Gerard O'Neill, the late Princeton physicist best known for his space
colony studies, once said that if you met a race that insisted that
logical developments must be built step by step from a firm
foundation, you could be pretty sure they were planet dwellers. Races
that live in space realize that it's perfectly OK to build structures
that have no foundation at all. They can be circular and unsupported,
yet if you spin them they'll have gravity just like the ponderous
planetary piles!

I think your insistence on the absolute underpinning of an objective
consciousness is just planet-bound thinking. Bruno's, Juergen's,
Russell's or Max Tegmark's analyses can just as well be built on
arbitrary selections of what's conscious (Turing test passers?
biological brains? red-haired people? teddy bears?). The teddy bear
universes may have different probabilities than the biological brain
universes or the Turing test universes, but so what? Each is as
likely to be self-consistent as another.

i.e. You don't have to give up the goals of this list just because you
don't believe there is an objective fact of the matter to
consciousness.

> My question for you is, does your Platonic view of things rule out
> the idea of a single global theory of consciousness?

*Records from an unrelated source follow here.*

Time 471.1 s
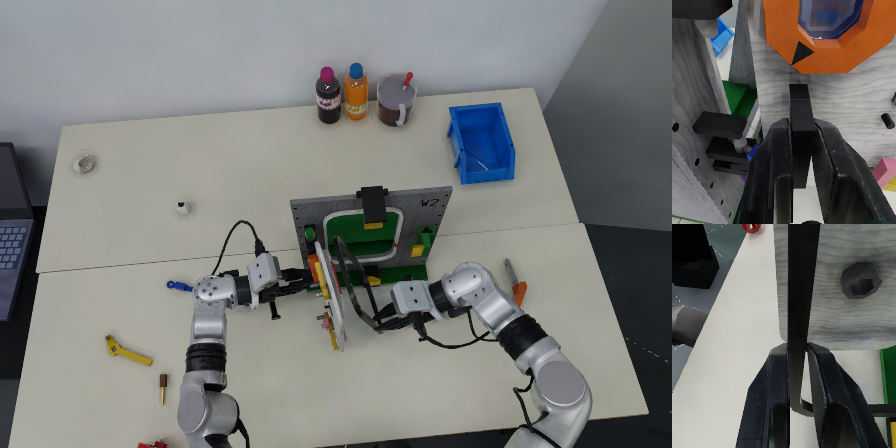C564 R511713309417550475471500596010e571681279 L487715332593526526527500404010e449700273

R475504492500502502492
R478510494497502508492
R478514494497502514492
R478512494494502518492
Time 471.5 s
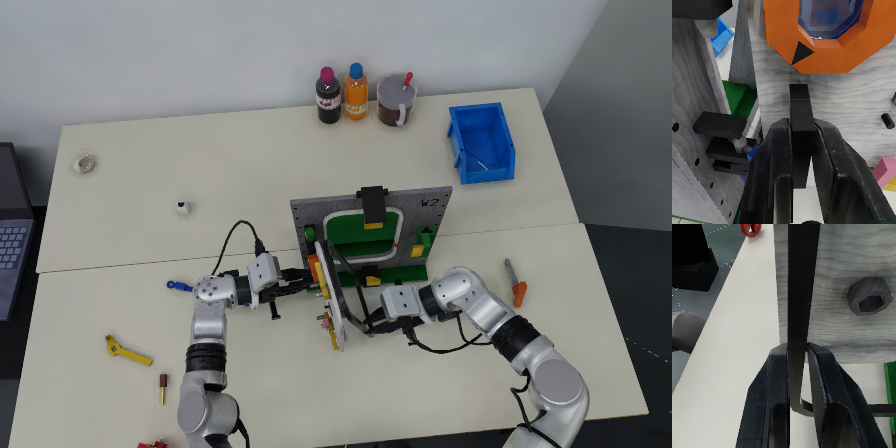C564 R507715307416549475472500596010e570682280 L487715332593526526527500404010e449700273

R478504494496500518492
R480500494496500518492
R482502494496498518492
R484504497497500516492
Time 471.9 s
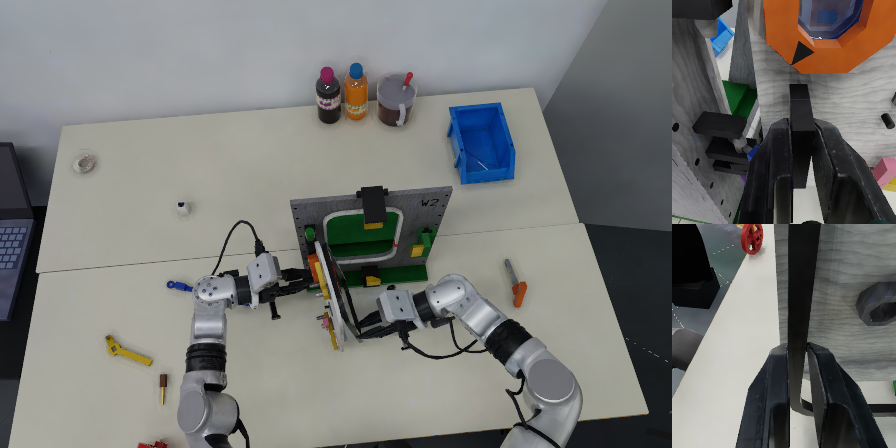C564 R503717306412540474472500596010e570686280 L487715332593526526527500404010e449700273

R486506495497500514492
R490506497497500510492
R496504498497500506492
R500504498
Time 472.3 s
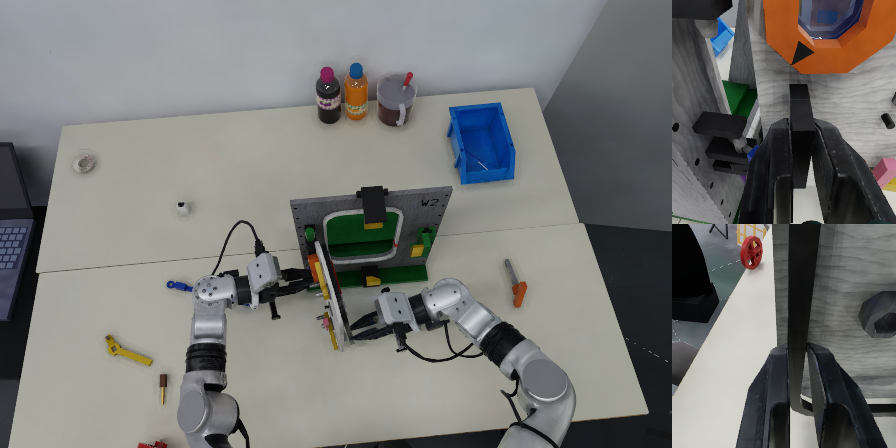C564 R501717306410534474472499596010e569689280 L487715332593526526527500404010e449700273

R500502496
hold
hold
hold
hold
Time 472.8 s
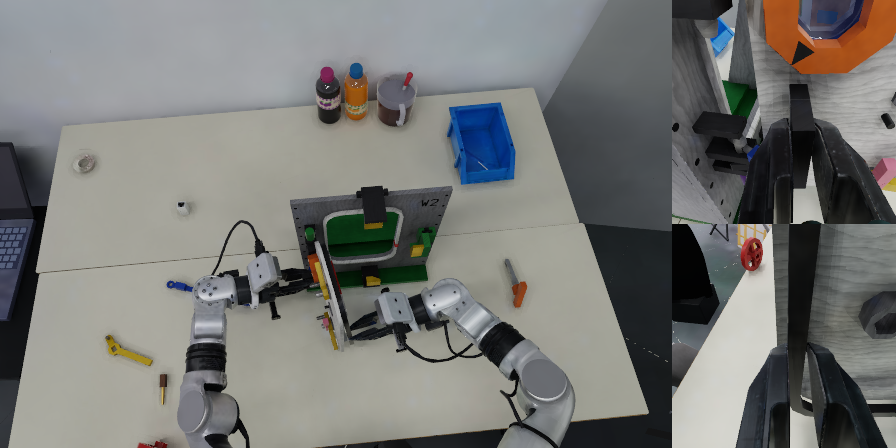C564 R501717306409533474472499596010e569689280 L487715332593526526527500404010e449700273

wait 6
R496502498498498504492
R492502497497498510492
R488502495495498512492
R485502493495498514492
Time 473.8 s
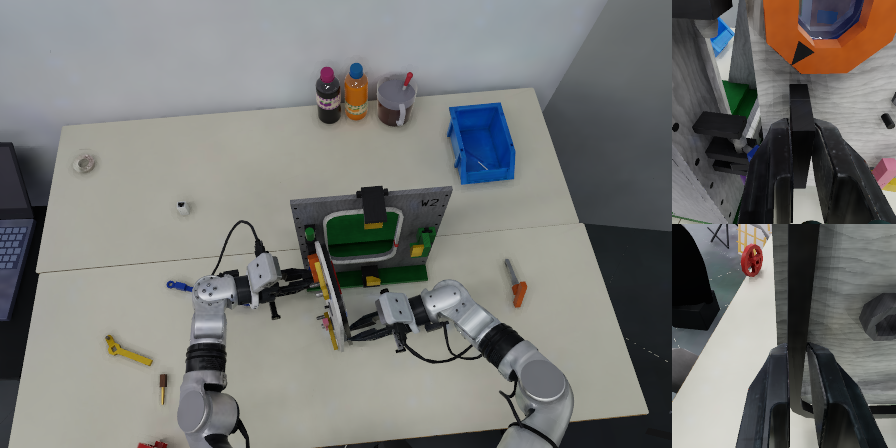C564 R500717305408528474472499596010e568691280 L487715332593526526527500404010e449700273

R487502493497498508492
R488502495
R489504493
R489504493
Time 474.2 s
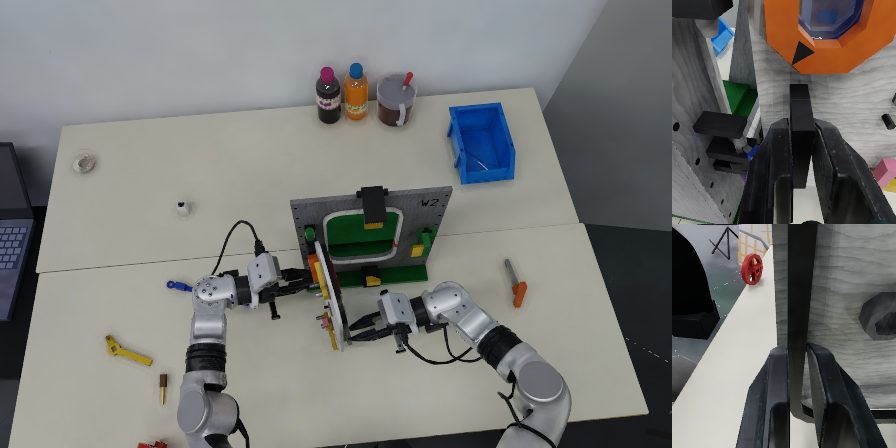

Don't need it, don't want it.

> I believe that there is more to me than my outward actions.

So does a lookup table. Just ask it, it will tell you all about
its complex motives and internal mental life.

> I'm making the assumption that there's *some* set of objective
> psychophysical laws, and that these laws would tell you a lookup
> table doesn't give rise to the same experiences as a detailed
> simulation.

Groundhog! I make no such assumption.